NAM Urges Biden Administration to Protect Innovation
NAM President and CEO Jay Timmons urged Biden administration officials to support innovative manufacturers and reject a dangerous proposal to waive intellectual property rights for COVID-19 vaccines, therapeutics and other products.
- Timmons’ call went out to U.S. Trade Representative Katherine Tai, Secretary of State Antony Blinken, Secretary of Commerce Gina Raimondo and senior White House officials.
The situation: Timmons’ advocacy comes in response to a World Trade Organization proposal that would waive IP rights for a broad range of COVID-19 products, putting American innovation and jobs at risk.

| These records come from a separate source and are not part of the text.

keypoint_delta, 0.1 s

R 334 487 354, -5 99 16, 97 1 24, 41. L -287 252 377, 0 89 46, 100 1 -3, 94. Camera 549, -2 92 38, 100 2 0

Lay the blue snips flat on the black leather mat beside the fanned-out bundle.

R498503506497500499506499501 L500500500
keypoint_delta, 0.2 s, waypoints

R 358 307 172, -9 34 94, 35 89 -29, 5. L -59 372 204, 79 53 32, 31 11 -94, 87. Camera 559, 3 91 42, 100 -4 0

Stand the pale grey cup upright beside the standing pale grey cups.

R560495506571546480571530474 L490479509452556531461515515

- As this goes to press, the U.S. and other countries are actively negotiating potential text ahead of the WTO’s forthcoming ministerial conference that kicks off this Sunday.
The issue: IP rights have been crucial in supporting American innovation and manufacturing during the pandemic. They have incentivized the rapid development of vaccines, COVID-19 therapeutics, personal protective equipment and other essential products and created the legal certainty for hundreds of innovative partnerships to ramp up their production.

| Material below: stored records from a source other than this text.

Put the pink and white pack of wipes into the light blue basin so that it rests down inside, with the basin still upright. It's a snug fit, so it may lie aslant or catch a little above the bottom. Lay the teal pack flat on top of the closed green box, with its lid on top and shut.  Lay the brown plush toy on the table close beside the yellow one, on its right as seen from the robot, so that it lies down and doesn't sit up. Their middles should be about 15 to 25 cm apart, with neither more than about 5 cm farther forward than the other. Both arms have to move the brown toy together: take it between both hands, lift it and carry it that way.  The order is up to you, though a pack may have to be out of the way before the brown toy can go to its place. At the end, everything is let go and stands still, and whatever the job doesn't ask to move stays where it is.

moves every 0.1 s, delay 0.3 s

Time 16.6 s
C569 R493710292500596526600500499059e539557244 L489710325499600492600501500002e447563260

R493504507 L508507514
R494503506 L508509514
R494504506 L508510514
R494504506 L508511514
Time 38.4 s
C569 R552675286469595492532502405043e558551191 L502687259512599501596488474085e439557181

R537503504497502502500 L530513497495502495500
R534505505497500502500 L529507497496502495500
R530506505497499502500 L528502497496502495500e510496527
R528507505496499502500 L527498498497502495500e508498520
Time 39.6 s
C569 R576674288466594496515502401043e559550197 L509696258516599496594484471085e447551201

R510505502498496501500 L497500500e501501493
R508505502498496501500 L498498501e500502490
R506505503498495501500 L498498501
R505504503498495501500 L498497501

The challenge: The controversial WTO proposal is rooted in the false premise that global vaccination efforts are lagging due to a lack of supply.
- “The primary challenge to global COVID-19 vaccination is not supply, but distribution and demand,” said Timmons.

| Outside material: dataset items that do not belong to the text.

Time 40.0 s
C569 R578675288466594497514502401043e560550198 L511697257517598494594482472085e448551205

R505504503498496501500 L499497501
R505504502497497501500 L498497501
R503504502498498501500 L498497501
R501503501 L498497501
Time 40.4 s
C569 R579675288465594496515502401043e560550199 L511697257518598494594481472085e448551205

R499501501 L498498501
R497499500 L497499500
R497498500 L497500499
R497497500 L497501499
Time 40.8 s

- Facilitating global COVID-19 vaccination will take solving supply chain bottlenecks and logistical challenges while improving the ability of local health systems to deliver the vaccines and effective treatment.
The way forward: Instead of the waiver, the U.S. should push for creative efforts to fight COVID-19, including building consensus for the Trade in Health Initiative, working with like-minded countries to develop practical innovations that leverage increased trade and targeting WTO-identified trade bottlenecks.
- “The NAM and its members stand ready to work with you and your agencies to advance solutions that will, once and for all, tackle this devastating pandemic,” said Timmons.
NAM in action: The NAM recently launched an advertising campaign in key states and districts on the issue, urging the administration to protect American jobs and innovation.